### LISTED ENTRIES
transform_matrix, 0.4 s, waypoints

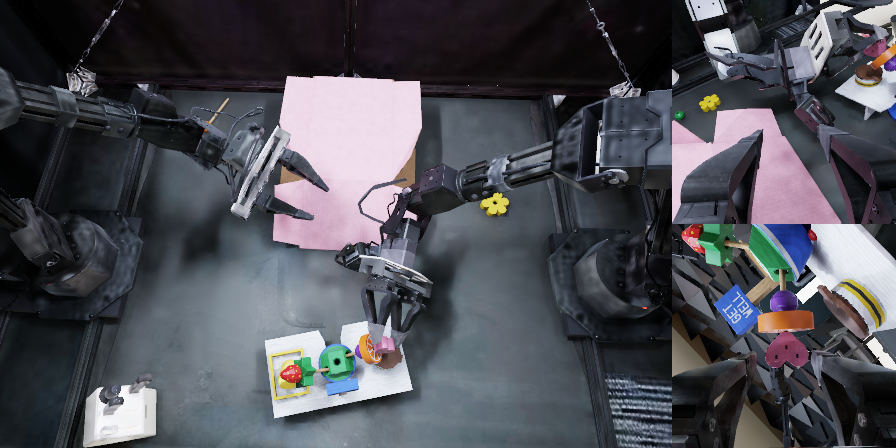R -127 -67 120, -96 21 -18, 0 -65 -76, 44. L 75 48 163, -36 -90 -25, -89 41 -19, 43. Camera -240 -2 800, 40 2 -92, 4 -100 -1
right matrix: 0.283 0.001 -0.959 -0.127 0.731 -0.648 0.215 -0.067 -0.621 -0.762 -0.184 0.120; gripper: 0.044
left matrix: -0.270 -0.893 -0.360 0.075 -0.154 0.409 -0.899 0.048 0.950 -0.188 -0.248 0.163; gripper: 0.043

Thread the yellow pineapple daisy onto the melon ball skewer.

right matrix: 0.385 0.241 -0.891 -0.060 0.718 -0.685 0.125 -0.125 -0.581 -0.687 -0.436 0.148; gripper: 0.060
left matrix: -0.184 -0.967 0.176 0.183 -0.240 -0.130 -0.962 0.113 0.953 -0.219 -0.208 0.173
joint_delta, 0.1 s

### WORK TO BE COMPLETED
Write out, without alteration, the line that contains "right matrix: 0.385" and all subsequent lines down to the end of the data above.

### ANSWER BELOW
right matrix: 0.385 0.241 -0.891 -0.060 0.718 -0.685 0.125 -0.125 -0.581 -0.687 -0.436 0.148; gripper: 0.060
left matrix: -0.184 -0.967 0.176 0.183 -0.240 -0.130 -0.962 0.113 0.953 -0.219 -0.208 0.173
joint_delta, 0.1 s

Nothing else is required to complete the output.